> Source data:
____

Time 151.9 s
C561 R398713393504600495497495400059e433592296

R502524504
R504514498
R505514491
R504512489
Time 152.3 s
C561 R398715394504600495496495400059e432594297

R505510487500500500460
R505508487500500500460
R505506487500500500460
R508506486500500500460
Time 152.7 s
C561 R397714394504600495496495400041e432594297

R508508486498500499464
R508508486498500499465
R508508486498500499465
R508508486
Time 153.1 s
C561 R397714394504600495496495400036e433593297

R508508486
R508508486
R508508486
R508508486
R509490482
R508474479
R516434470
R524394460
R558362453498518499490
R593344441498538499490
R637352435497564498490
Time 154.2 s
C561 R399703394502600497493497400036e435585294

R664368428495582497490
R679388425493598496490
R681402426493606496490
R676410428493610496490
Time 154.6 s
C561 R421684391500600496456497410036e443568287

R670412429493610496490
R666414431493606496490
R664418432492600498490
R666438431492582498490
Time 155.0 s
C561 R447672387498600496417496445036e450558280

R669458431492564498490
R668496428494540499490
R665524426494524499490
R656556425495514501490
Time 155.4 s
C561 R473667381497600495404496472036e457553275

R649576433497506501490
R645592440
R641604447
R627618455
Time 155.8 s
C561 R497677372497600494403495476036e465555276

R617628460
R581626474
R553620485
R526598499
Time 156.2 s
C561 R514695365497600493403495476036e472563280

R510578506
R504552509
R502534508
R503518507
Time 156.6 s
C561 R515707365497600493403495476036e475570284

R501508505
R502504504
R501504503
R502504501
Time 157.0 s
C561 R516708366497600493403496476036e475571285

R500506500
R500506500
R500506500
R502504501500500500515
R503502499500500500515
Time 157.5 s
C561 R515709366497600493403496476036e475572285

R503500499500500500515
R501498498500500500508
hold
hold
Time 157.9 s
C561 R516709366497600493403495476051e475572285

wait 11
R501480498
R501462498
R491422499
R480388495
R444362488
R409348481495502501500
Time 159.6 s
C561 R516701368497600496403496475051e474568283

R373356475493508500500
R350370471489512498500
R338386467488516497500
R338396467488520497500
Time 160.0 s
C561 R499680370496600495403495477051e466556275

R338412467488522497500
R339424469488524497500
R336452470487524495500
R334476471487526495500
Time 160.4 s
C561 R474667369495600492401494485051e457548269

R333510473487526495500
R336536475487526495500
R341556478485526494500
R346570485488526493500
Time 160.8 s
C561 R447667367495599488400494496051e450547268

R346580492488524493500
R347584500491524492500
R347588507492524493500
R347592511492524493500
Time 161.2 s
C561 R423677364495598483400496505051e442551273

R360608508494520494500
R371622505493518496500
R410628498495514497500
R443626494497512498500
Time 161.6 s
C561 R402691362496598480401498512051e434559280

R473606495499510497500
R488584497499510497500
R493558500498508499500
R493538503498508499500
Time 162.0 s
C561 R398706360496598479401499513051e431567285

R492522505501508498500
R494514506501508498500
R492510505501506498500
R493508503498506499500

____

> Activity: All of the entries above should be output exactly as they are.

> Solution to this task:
Time 151.9 s
C561 R398713393504600495497495400059e433592296

R502524504
R504514498
R505514491
R504512489
Time 152.3 s
C561 R398715394504600495496495400059e432594297

R505510487500500500460
R505508487500500500460
R505506487500500500460
R508506486500500500460
Time 152.7 s
C561 R397714394504600495496495400041e432594297

R508508486498500499464
R508508486498500499465
R508508486498500499465
R508508486
Time 153.1 s
C561 R397714394504600495496495400036e433593297

R508508486
R508508486
R508508486
R508508486
R509490482
R508474479
R516434470
R524394460
R558362453498518499490
R593344441498538499490
R637352435497564498490
Time 154.2 s
C561 R399703394502600497493497400036e435585294

R664368428495582497490
R679388425493598496490
R681402426493606496490
R676410428493610496490
Time 154.6 s
C561 R421684391500600496456497410036e443568287

R670412429493610496490
R666414431493606496490
R664418432492600498490
R666438431492582498490
Time 155.0 s
C561 R447672387498600496417496445036e450558280

R669458431492564498490
R668496428494540499490
R665524426494524499490
R656556425495514501490
Time 155.4 s
C561 R473667381497600495404496472036e457553275

R649576433497506501490
R645592440
R641604447
R627618455
Time 155.8 s
C561 R497677372497600494403495476036e465555276

R617628460
R581626474
R553620485
R526598499
Time 156.2 s
C561 R514695365497600493403495476036e472563280

R510578506
R504552509
R502534508
R503518507
Time 156.6 s
C561 R515707365497600493403495476036e475570284

R501508505
R502504504
R501504503
R502504501
Time 157.0 s
C561 R516708366497600493403496476036e475571285

R500506500
R500506500
R500506500
R502504501500500500515
R503502499500500500515
Time 157.5 s
C561 R515709366497600493403496476036e475572285

R503500499500500500515
R501498498500500500508
hold
hold
Time 157.9 s
C561 R516709366497600493403495476051e475572285

wait 11
R501480498
R501462498
R491422499
R480388495
R444362488
R409348481495502501500
Time 159.6 s
C561 R516701368497600496403496475051e474568283

R373356475493508500500
R350370471489512498500
R338386467488516497500
R338396467488520497500
Time 160.0 s
C561 R499680370496600495403495477051e466556275

R338412467488522497500
R339424469488524497500
R336452470487524495500
R334476471487526495500
Time 160.4 s
C561 R474667369495600492401494485051e457548269

R333510473487526495500
R336536475487526495500
R341556478485526494500
R346570485488526493500
Time 160.8 s
C561 R447667367495599488400494496051e450547268

R346580492488524493500
R347584500491524492500
R347588507492524493500
R347592511492524493500
Time 161.2 s
C561 R423677364495598483400496505051e442551273

R360608508494520494500
R371622505493518496500
R410628498495514497500
R443626494497512498500
Time 161.6 s
C561 R402691362496598480401498512051e434559280

R473606495499510497500
R488584497499510497500
R493558500498508499500
R493538503498508499500
Time 162.0 s
C561 R398706360496598479401499513051e431567285

R492522505501508498500
R494514506501508498500
R492510505501506498500
R493508503498506499500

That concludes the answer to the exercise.